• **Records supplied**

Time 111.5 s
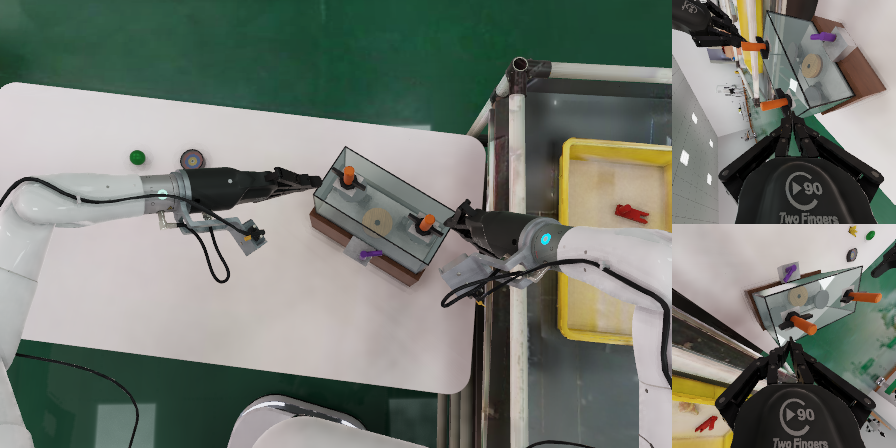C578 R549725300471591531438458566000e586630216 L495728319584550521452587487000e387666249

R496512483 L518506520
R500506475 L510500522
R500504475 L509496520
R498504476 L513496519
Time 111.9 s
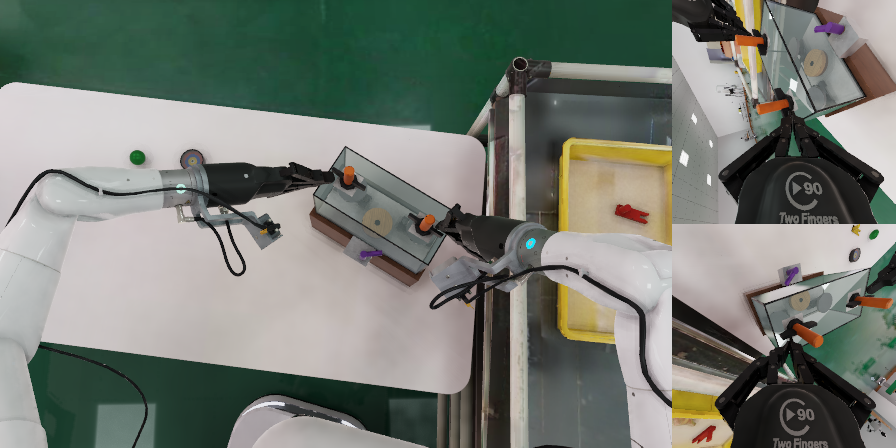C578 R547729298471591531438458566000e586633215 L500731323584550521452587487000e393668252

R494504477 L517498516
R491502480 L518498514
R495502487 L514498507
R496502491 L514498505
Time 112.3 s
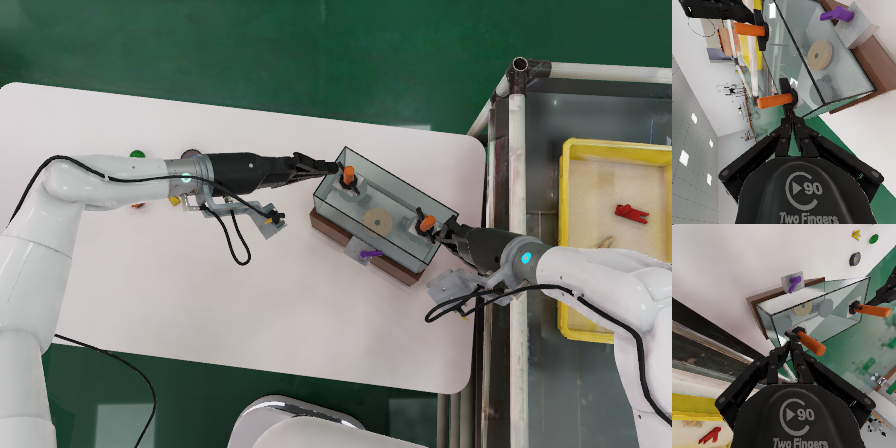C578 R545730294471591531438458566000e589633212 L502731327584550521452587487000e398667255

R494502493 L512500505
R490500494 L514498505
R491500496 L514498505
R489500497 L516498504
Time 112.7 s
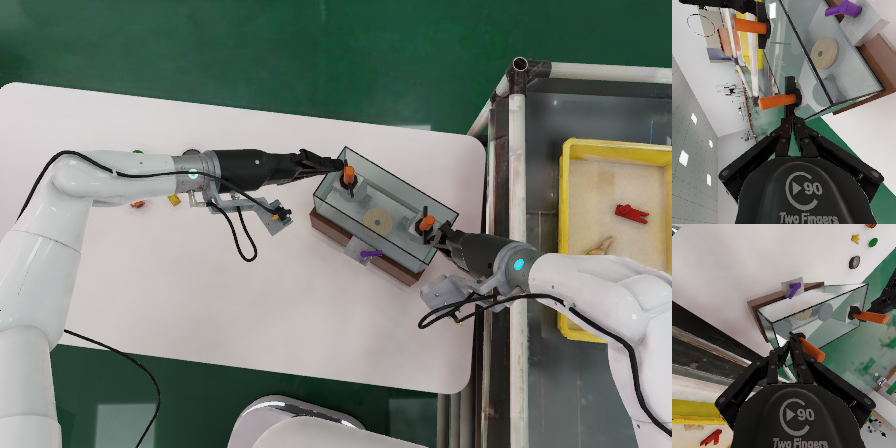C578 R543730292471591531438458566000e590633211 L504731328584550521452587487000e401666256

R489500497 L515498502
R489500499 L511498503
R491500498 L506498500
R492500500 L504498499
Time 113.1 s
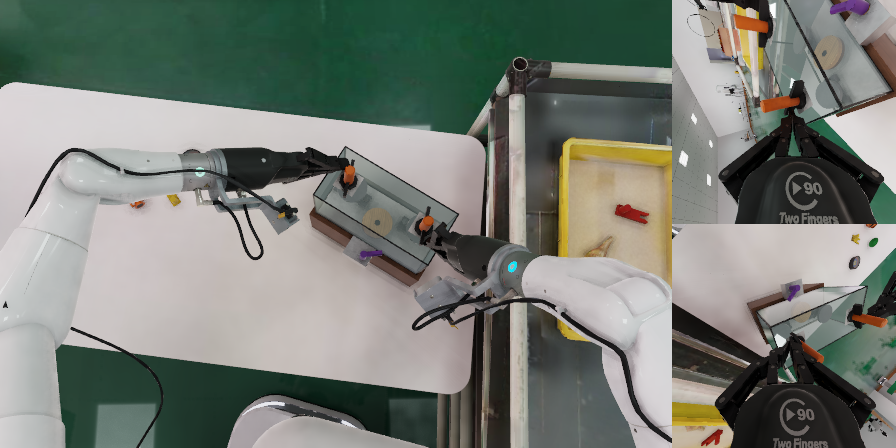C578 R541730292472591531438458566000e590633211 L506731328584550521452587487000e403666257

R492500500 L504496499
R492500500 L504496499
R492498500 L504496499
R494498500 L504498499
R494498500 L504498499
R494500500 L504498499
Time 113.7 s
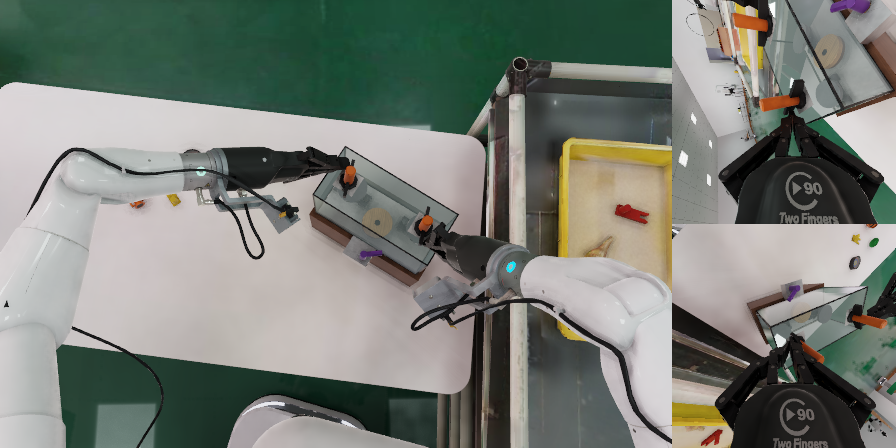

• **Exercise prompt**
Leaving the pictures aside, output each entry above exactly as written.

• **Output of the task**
Time 111.5 s
C578 R549725300471591531438458566000e586630216 L495728319584550521452587487000e387666249

R496512483 L518506520
R500506475 L510500522
R500504475 L509496520
R498504476 L513496519
Time 111.9 s
C578 R547729298471591531438458566000e586633215 L500731323584550521452587487000e393668252

R494504477 L517498516
R491502480 L518498514
R495502487 L514498507
R496502491 L514498505
Time 112.3 s
C578 R545730294471591531438458566000e589633212 L502731327584550521452587487000e398667255

R494502493 L512500505
R490500494 L514498505
R491500496 L514498505
R489500497 L516498504
Time 112.7 s
C578 R543730292471591531438458566000e590633211 L504731328584550521452587487000e401666256

R489500497 L515498502
R489500499 L511498503
R491500498 L506498500
R492500500 L504498499
Time 113.1 s
C578 R541730292472591531438458566000e590633211 L506731328584550521452587487000e403666257

R492500500 L504496499
R492500500 L504496499
R492498500 L504496499
R494498500 L504498499
R494498500 L504498499
R494500500 L504498499
Time 113.7 s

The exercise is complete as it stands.